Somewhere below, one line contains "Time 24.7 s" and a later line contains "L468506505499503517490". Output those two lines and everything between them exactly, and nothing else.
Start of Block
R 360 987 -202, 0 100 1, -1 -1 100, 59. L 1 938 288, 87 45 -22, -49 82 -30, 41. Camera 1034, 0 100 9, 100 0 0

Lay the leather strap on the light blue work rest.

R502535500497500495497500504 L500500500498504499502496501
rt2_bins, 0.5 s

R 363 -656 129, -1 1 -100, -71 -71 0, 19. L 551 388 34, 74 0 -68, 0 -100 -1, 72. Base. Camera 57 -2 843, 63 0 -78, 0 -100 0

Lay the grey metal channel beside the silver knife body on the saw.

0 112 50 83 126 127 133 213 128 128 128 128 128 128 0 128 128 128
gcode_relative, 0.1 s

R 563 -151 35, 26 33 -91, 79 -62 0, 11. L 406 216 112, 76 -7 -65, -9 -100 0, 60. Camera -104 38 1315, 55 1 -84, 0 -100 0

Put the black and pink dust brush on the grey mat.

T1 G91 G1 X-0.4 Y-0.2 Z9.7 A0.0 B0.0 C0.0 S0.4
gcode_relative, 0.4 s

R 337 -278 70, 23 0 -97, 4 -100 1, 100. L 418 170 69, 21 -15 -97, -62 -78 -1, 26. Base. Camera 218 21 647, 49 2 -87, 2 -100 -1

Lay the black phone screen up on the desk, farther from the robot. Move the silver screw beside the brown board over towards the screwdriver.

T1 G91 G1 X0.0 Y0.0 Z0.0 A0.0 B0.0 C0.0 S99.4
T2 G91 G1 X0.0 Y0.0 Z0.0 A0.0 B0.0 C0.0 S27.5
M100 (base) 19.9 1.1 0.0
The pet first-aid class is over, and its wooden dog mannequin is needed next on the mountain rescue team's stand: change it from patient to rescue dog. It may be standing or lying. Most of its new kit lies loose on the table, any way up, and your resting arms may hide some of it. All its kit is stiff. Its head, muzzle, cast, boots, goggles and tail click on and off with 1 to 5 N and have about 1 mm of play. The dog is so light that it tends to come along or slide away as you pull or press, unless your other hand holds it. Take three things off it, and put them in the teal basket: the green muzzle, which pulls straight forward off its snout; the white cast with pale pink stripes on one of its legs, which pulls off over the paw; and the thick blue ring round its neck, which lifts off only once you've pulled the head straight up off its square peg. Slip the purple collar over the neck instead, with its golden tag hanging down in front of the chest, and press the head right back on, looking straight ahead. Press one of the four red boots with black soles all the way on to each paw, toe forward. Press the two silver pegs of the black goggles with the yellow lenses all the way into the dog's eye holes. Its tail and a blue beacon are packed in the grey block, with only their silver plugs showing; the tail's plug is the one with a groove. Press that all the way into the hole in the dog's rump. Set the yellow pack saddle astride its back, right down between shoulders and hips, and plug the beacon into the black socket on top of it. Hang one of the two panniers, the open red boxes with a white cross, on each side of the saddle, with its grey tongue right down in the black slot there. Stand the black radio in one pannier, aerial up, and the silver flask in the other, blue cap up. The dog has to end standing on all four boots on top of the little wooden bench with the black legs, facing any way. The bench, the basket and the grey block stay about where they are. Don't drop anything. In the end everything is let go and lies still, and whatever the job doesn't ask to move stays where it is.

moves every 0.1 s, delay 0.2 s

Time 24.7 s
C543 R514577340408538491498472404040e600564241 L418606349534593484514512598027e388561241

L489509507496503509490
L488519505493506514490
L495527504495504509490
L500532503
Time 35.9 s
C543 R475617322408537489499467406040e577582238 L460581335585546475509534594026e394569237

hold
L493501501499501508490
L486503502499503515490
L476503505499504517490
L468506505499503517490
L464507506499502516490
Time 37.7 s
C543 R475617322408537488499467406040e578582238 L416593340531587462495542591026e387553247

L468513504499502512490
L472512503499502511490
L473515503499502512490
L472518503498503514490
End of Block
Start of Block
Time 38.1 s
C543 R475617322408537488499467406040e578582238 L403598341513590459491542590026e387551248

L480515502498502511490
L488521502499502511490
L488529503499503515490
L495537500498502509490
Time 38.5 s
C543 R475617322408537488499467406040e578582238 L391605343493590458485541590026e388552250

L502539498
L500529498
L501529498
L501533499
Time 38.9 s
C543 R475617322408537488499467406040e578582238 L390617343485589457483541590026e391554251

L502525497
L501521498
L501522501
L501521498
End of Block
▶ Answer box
Time 24.7 s
C543 R514577340408538491498472404040e600564241 L418606349534593484514512598027e388561241

L489509507496503509490
L488519505493506514490
L495527504495504509490
L500532503
Time 35.9 s
C543 R475617322408537489499467406040e577582238 L460581335585546475509534594026e394569237

hold
L493501501499501508490
L486503502499503515490
L476503505499504517490
L468506505499503517490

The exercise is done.